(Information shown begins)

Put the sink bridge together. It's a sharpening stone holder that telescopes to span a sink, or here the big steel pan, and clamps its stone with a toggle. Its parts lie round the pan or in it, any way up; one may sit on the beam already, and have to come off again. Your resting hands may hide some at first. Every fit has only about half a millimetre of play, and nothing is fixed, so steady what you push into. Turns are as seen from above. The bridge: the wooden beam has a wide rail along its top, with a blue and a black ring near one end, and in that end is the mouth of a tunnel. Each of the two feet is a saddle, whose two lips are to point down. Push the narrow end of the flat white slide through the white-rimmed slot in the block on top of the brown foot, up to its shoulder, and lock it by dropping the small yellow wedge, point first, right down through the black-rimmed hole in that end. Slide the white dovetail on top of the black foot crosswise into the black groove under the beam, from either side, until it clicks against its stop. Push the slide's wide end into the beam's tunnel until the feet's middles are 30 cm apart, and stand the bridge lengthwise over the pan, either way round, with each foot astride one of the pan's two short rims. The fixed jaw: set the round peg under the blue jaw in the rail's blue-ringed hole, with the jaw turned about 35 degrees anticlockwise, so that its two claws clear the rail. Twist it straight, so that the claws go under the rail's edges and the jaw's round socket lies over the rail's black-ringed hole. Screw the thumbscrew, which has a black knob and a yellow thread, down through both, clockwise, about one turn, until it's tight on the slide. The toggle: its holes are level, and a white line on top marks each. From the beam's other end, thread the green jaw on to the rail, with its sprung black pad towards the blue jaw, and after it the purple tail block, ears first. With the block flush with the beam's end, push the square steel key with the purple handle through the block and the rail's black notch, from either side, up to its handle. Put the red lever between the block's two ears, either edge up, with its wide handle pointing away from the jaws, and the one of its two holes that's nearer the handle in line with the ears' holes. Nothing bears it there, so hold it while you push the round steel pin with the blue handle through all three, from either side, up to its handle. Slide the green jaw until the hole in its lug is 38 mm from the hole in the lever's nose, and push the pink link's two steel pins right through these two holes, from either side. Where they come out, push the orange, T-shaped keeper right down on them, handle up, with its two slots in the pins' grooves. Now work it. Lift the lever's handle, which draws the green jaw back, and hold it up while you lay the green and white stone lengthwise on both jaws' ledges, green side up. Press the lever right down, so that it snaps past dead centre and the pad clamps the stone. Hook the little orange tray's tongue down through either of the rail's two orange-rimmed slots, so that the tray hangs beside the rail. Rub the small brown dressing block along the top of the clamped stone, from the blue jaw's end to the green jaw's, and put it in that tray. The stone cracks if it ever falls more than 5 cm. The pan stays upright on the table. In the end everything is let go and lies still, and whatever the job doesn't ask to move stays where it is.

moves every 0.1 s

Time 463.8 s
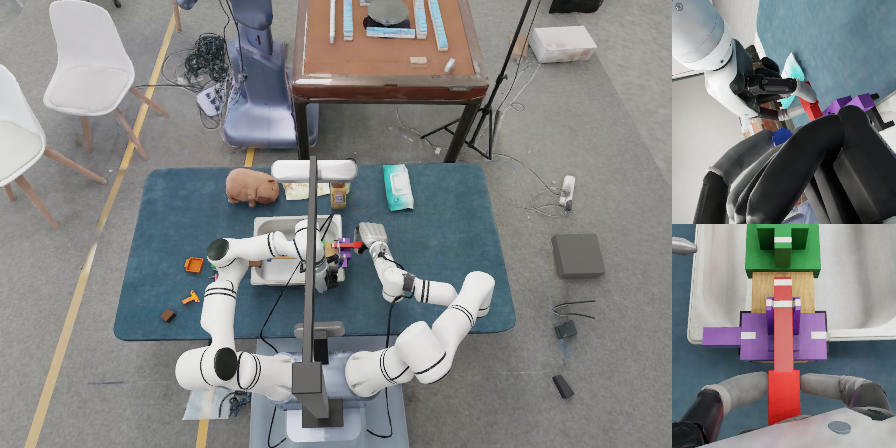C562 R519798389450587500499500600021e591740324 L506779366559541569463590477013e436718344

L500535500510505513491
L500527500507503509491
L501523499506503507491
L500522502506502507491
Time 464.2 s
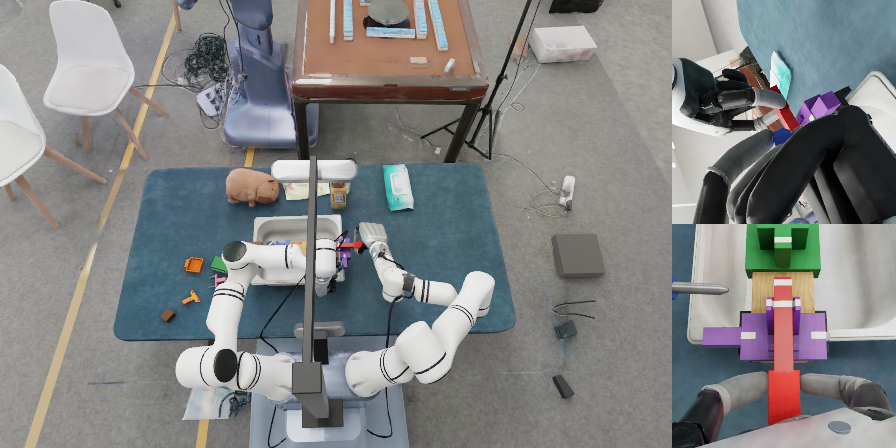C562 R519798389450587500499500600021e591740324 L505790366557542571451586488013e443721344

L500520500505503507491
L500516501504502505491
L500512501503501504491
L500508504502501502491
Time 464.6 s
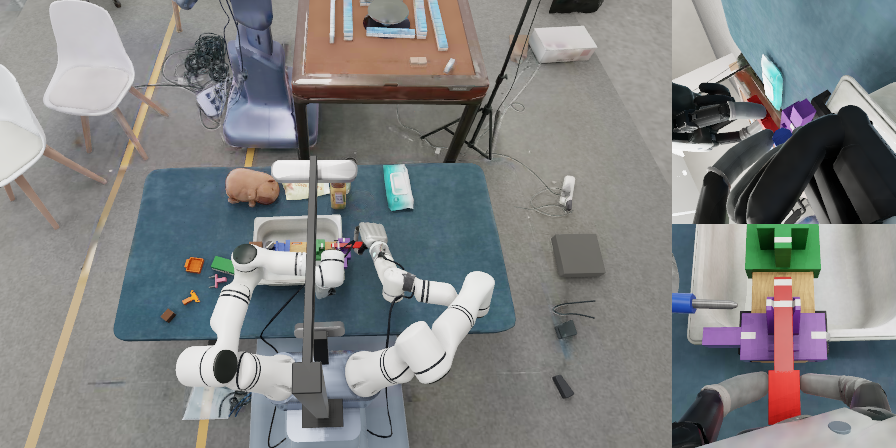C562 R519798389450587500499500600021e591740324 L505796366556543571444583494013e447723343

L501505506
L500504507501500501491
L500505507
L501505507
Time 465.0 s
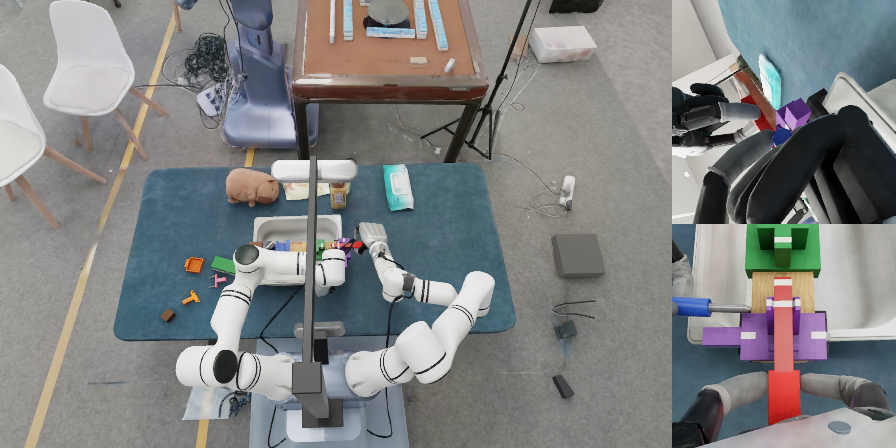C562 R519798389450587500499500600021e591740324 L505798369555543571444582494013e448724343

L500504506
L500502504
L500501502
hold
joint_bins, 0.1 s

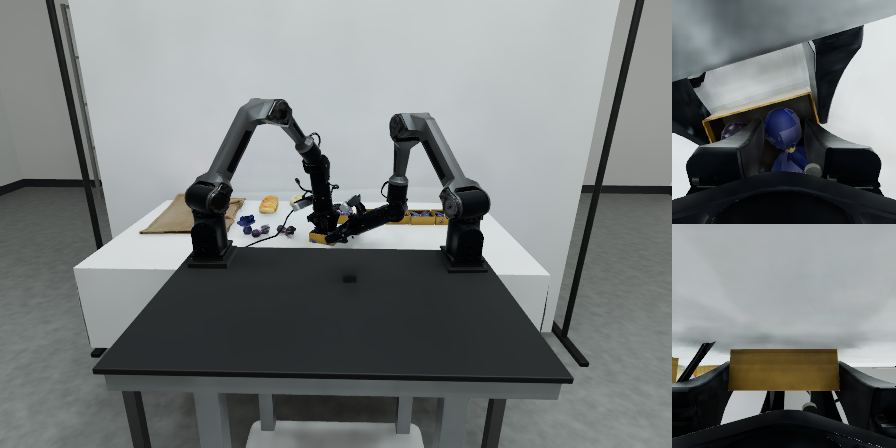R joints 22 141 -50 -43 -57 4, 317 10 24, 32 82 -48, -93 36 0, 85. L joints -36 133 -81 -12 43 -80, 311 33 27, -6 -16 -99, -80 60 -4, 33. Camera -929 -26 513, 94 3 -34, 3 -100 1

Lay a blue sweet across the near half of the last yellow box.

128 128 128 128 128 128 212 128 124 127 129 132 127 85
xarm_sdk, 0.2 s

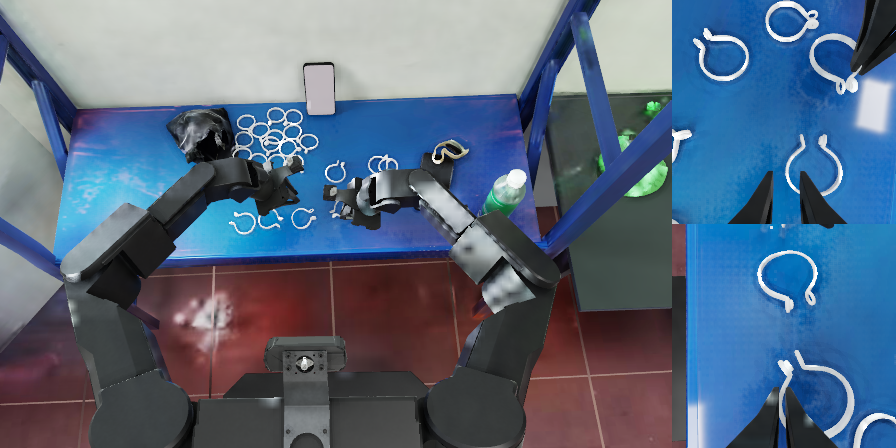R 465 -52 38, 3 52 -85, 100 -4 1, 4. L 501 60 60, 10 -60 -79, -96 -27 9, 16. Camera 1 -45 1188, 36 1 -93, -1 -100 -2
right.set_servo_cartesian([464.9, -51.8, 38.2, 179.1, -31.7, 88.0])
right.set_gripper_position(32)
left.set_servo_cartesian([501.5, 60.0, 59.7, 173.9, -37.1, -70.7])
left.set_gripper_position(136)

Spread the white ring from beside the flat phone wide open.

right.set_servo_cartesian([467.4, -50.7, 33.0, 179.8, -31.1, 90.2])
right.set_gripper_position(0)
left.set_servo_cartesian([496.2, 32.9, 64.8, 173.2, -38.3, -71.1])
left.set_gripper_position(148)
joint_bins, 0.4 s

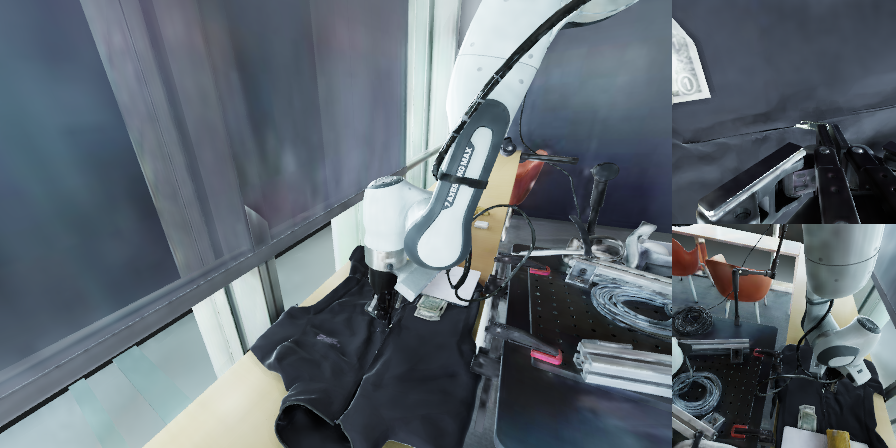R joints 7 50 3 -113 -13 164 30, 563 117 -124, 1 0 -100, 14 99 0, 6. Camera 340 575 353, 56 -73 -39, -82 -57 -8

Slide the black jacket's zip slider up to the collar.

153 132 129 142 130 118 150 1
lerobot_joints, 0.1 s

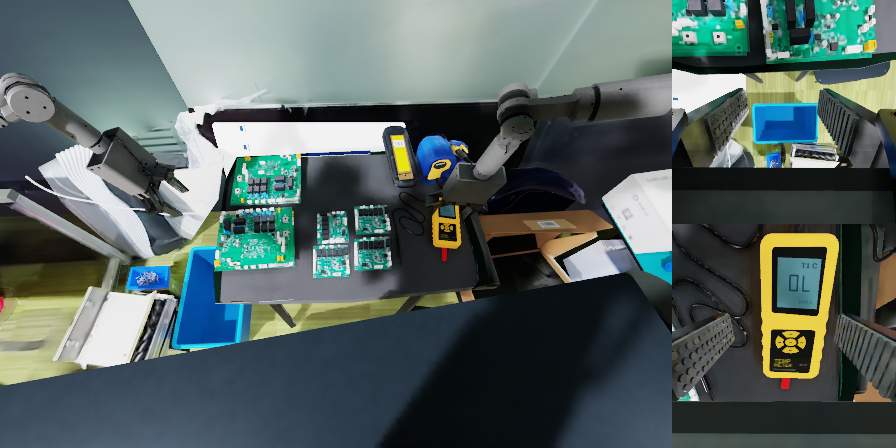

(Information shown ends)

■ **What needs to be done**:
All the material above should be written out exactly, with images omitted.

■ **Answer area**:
Put the sink bridge together. It's a sharpening stone holder that telescopes to span a sink, or here the big steel pan, and clamps its stone with a toggle. Its parts lie round the pan or in it, any way up; one may sit on the beam already, and have to come off again. Your resting hands may hide some at first. Every fit has only about half a millimetre of play, and nothing is fixed, so steady what you push into. Turns are as seen from above. The bridge: the wooden beam has a wide rail along its top, with a blue and a black ring near one end, and in that end is the mouth of a tunnel. Each of the two feet is a saddle, whose two lips are to point down. Push the narrow end of the flat white slide through the white-rimmed slot in the block on top of the brown foot, up to its shoulder, and lock it by dropping the small yellow wedge, point first, right down through the black-rimmed hole in that end. Slide the white dovetail on top of the black foot crosswise into the black groove under the beam, from either side, until it clicks against its stop. Push the slide's wide end into the beam's tunnel until the feet's middles are 30 cm apart, and stand the bridge lengthwise over the pan, either way round, with each foot astride one of the pan's two short rims. The fixed jaw: set the round peg under the blue jaw in the rail's blue-ringed hole, with the jaw turned about 35 degrees anticlockwise, so that its two claws clear the rail. Twist it straight, so that the claws go under the rail's edges and the jaw's round socket lies over the rail's black-ringed hole. Screw the thumbscrew, which has a black knob and a yellow thread, down through both, clockwise, about one turn, until it's tight on the slide. The toggle: its holes are level, and a white line on top marks each. From the beam's other end, thread the green jaw on to the rail, with its sprung black pad towards the blue jaw, and after it the purple tail block, ears first. With the block flush with the beam's end, push the square steel key with the purple handle through the block and the rail's black notch, from either side, up to its handle. Put the red lever between the block's two ears, either edge up, with its wide handle pointing away from the jaws, and the one of its two holes that's nearer the handle in line with the ears' holes. Nothing bears it there, so hold it while you push the round steel pin with the blue handle through all three, from either side, up to its handle. Slide the green jaw until the hole in its lug is 38 mm from the hole in the lever's nose, and push the pink link's two steel pins right through these two holes, from either side. Where they come out, push the orange, T-shaped keeper right down on them, handle up, with its two slots in the pins' grooves. Now work it. Lift the lever's handle, which draws the green jaw back, and hold it up while you lay the green and white stone lengthwise on both jaws' ledges, green side up. Press the lever right down, so that it snaps past dead centre and the pad clamps the stone. Hook the little orange tray's tongue down through either of the rail's two orange-rimmed slots, so that the tray hangs beside the rail. Rub the small brown dressing block along the top of the clamped stone, from the blue jaw's end to the green jaw's, and put it in that tray. The stone cracks if it ever falls more than 5 cm. The pan stays upright on the table. In the end everything is let go and lies still, and whatever the job doesn't ask to move stays where it is.

moves every 0.1 s

Time 463.8 s
C562 R519798389450587500499500600021e591740324 L506779366559541569463590477013e436718344

L500535500510505513491
L500527500507503509491
L501523499506503507491
L500522502506502507491
Time 464.2 s
C562 R519798389450587500499500600021e591740324 L505790366557542571451586488013e443721344

L500520500505503507491
L500516501504502505491
L500512501503501504491
L500508504502501502491
Time 464.6 s
C562 R519798389450587500499500600021e591740324 L505796366556543571444583494013e447723343

L501505506
L500504507501500501491
L500505507
L501505507
Time 465.0 s
C562 R519798389450587500499500600021e591740324 L505798369555543571444582494013e448724343

L500504506
L500502504
L500501502
hold
joint_bins, 0.1 s

R joints 22 141 -50 -43 -57 4, 317 10 24, 32 82 -48, -93 36 0, 85. L joints -36 133 -81 -12 43 -80, 311 33 27, -6 -16 -99, -80 60 -4, 33. Camera -929 -26 513, 94 3 -34, 3 -100 1

Lay a blue sweet across the near half of the last yellow box.

128 128 128 128 128 128 212 128 124 127 129 132 127 85
xarm_sdk, 0.2 s

R 465 -52 38, 3 52 -85, 100 -4 1, 4. L 501 60 60, 10 -60 -79, -96 -27 9, 16. Camera 1 -45 1188, 36 1 -93, -1 -100 -2
right.set_servo_cartesian([464.9, -51.8, 38.2, 179.1, -31.7, 88.0])
right.set_gripper_position(32)
left.set_servo_cartesian([501.5, 60.0, 59.7, 173.9, -37.1, -70.7])
left.set_gripper_position(136)

Spread the white ring from beside the flat phone wide open.

right.set_servo_cartesian([467.4, -50.7, 33.0, 179.8, -31.1, 90.2])
right.set_gripper_position(0)
left.set_servo_cartesian([496.2, 32.9, 64.8, 173.2, -38.3, -71.1])
left.set_gripper_position(148)
joint_bins, 0.4 s

R joints 7 50 3 -113 -13 164 30, 563 117 -124, 1 0 -100, 14 99 0, 6. Camera 340 575 353, 56 -73 -39, -82 -57 -8

Slide the black jacket's zip slider up to the collar.

153 132 129 142 130 118 150 1
lerobot_joints, 0.1 s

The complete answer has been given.